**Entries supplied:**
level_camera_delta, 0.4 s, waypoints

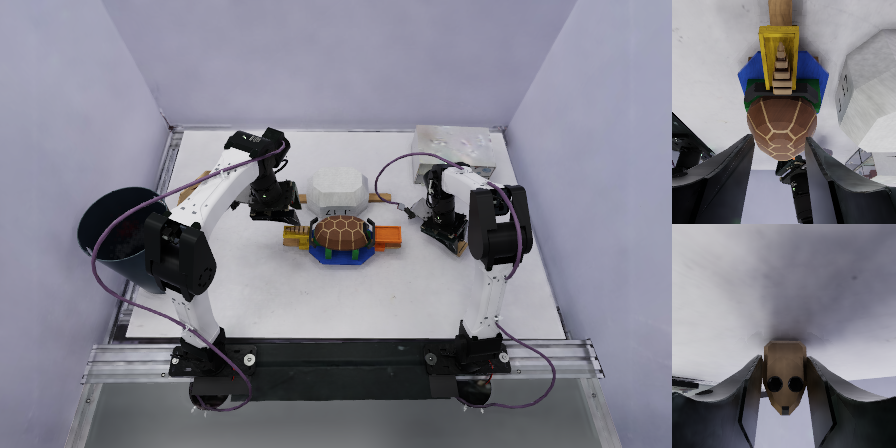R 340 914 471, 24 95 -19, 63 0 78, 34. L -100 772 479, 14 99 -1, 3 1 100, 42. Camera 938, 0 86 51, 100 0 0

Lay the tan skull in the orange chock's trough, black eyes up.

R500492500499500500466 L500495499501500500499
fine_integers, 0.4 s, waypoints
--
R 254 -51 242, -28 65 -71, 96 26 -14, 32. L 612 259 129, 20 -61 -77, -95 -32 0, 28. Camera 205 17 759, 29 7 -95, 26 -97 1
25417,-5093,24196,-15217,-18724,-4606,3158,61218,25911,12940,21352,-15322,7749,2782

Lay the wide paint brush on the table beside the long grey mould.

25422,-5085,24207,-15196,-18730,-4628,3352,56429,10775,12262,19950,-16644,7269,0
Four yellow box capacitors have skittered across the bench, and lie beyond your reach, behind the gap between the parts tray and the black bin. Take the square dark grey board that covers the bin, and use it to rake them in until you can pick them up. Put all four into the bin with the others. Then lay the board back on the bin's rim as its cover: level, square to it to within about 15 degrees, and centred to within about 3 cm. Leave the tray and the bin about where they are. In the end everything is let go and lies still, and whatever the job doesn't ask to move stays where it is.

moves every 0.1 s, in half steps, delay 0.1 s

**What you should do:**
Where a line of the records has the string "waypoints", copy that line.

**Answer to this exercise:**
level_camera_delta, 0.4 s, waypoints
fine_integers, 0.4 s, waypoints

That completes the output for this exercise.